Sono l’argilla del suolo. Ho visto nella mia lunga esistenza molti passaggi. Dalle stelle sono stata rifusa in minerali di ferro, dal sole sono stata riplasmata nei miliardi di anni, dalla terra sono stata effusa e asciugata e dall’acqua sono stata dilavata fino ad essere raffinata in particelle minute. Poi sono stata precipitata lungo fondali lacustri o marini e infine trasportata dalle correnti e continuamente rimacinata.

Ora mi trovo qui in un suolo senza vita, depositata da questa magnifica polla d’acqua, che continuamente sgorga e fluisce sulla terra. Non so perché sono stata creata e perché mi trovi qui, ma sento che questo continuo rimaneggiamento non è casuale. È come una mano che mi tocca e mi direziona, mi allarga e mi stringe, offrendomi una forma che continuamente varia verso una perfezione che non conosco.

Sono materia, ma ho capito che dentro di me ogni particella è già potenzialmente ricurva verso la vita. Sono fatta di energia radiale, che si orienta verso il centro, verso una coscienza di sé, verso una pienezza di vita consapevole. È come un soffio, che è mio e non è mio, perché lo ricevo come la parte più profonda di me. Da Dio. Sono nephesh haiah. Un essere che vive e che respira. Un’ anima che da forma a tutto. Un cuore che batte e percepisce. Muscoli e nervi che trasmettono movimento. Un volto che sorride alla vita e gode dei suoi doni.

Io sono ancora e pur sempre argilla, polvere del suolo, macinata dalla terra. Ma sono anche qualcosa di totalmente nuovo e diverso: un essere che vive, pensa, si comprende. Io stessa mi stupisco del mio stupore. Cosa sono diventata?

Posso dare un nome a tutto ciò che vive…ma perché mi sento così sola? Sento la tremenda necessità di un altro che mi comprenda, perché è come me. Saranno un’unica carne: ecco il mistero della vita, amore e relazione che si generano dall’argilla e dallo Spirito di Dio. Vedo il mio fianco dolorante, la mia ferita che mi apre all’altro, a sentirlo, ad amarlo, col suo dolore, con la sua lotta per l’esistenza.

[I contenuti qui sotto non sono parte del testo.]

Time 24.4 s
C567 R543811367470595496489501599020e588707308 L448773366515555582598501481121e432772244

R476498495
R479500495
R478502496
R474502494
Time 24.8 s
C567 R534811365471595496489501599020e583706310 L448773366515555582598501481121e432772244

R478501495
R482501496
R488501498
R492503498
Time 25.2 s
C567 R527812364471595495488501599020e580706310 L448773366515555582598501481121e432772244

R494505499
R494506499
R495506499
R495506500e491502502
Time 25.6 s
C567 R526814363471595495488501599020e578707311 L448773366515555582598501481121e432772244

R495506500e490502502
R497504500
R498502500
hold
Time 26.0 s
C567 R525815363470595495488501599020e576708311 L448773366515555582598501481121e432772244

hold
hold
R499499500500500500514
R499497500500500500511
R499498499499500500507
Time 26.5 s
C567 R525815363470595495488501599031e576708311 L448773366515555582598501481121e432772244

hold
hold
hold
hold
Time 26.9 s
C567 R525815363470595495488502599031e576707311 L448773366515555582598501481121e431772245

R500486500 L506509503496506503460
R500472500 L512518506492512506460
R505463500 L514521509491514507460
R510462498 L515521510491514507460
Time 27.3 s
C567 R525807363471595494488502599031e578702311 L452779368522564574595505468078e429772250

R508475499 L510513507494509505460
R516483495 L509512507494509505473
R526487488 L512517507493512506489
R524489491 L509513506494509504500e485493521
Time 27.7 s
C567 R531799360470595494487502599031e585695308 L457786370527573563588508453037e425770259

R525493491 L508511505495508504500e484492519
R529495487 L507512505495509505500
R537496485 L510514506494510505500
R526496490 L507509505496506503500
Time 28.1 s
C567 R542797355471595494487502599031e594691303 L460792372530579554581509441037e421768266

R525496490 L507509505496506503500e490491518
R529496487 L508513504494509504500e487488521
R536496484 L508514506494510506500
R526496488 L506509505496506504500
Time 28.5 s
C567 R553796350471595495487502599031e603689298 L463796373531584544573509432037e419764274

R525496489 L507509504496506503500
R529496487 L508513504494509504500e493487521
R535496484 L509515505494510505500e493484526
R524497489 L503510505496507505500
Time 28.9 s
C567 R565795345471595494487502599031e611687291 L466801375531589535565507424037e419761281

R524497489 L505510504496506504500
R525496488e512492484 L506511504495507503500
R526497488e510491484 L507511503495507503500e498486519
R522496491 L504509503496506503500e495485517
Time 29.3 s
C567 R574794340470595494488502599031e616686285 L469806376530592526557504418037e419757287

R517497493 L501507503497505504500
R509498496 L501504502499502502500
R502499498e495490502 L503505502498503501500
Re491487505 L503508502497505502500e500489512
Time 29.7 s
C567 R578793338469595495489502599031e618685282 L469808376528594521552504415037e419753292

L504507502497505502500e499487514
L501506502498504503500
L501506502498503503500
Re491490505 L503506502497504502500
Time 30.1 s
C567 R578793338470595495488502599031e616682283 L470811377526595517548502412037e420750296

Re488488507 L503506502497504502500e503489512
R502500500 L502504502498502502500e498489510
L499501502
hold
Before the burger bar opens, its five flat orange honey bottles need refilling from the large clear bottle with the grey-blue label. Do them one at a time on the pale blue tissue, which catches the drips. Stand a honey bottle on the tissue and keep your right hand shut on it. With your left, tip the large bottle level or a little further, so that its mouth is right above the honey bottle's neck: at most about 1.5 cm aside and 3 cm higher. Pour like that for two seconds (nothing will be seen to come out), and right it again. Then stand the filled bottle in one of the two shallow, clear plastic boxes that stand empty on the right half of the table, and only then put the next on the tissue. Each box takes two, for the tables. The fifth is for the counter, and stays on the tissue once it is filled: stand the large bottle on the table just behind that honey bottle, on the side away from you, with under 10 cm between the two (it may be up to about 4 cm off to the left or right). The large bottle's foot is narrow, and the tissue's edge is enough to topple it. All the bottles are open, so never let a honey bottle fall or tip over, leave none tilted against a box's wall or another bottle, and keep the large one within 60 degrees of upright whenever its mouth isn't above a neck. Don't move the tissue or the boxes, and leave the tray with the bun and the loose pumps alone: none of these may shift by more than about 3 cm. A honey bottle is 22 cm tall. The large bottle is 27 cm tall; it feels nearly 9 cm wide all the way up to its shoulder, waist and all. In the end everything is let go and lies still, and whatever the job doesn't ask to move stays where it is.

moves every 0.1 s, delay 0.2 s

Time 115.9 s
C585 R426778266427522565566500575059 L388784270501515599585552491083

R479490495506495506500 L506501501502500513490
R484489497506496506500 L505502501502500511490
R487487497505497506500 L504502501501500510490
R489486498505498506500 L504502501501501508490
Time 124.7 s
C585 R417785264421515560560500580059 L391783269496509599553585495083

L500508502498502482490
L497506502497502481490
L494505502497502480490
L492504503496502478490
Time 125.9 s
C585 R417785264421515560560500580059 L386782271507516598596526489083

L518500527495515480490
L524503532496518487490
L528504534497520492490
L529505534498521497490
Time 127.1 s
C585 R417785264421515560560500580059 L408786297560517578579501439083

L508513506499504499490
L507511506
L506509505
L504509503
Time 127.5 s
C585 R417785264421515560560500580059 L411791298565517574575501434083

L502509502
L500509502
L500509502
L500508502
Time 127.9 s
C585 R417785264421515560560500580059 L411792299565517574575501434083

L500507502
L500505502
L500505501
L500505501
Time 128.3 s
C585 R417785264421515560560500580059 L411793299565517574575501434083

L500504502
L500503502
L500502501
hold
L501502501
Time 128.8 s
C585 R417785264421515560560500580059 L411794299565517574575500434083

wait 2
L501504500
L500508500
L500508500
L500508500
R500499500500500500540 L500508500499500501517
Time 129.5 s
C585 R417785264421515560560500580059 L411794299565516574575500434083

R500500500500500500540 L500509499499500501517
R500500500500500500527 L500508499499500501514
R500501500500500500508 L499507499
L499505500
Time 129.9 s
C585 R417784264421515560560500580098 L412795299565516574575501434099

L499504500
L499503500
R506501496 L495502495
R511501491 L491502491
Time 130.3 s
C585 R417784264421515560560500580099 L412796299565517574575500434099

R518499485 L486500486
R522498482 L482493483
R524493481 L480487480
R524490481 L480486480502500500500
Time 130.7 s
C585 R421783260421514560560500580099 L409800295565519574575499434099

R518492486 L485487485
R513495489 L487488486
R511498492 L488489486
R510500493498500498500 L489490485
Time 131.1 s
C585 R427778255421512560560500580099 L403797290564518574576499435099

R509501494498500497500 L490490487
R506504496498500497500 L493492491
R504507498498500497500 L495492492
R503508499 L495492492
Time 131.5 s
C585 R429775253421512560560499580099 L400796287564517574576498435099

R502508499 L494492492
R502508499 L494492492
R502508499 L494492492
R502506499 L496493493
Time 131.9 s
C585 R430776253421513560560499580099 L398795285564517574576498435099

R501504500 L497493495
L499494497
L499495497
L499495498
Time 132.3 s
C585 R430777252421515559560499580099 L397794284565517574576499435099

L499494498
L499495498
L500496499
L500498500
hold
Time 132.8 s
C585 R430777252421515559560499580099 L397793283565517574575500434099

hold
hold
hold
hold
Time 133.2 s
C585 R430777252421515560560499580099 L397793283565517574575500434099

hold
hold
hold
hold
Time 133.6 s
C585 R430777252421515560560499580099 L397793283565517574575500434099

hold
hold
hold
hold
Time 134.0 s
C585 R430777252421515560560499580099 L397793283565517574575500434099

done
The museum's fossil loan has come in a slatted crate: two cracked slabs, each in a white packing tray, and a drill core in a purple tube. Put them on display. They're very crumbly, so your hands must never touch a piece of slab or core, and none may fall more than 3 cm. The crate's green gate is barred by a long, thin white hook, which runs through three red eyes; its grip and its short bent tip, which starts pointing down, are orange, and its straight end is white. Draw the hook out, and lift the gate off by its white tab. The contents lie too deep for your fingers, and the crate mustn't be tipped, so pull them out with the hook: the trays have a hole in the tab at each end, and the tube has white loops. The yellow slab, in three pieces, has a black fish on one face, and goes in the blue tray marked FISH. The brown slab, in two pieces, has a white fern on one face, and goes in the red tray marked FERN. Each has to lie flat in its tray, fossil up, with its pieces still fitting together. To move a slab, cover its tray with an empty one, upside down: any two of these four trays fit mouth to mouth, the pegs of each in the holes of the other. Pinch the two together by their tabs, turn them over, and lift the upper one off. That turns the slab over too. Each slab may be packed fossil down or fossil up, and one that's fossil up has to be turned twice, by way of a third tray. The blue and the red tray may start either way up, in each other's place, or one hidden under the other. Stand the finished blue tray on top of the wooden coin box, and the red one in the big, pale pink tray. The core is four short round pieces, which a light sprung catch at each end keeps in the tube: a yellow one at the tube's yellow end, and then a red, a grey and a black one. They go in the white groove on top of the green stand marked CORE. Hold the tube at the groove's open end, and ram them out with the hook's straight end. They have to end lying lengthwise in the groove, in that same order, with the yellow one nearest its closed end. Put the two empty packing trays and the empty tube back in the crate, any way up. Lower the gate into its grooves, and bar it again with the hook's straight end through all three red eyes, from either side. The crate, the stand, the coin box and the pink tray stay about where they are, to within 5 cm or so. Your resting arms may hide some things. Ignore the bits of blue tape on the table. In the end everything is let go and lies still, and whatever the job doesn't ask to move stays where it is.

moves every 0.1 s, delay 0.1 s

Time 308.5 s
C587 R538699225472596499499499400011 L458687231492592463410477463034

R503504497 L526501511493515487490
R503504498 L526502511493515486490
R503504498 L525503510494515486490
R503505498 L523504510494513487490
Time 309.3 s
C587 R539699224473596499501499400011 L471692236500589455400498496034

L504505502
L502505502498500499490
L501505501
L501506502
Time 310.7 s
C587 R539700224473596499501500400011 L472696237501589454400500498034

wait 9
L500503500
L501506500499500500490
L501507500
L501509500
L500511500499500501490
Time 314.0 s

Sono pur sempre argilla, ma con la mia ferita d’amore ho scalato la montagna dell’essere e vivo di colui che ha preso forma da me e a me si è donato per sempre.

L’ARGILLA


Terzo momento: l’albero

 La donna vide che l’albero era buono da mangiare, gradito agli occhi e desiderabile per acquistare saggezza; prese del suo frutto e ne mangiò, poi ne diede anche al marito, che era con lei, e anch’egli ne mangiò.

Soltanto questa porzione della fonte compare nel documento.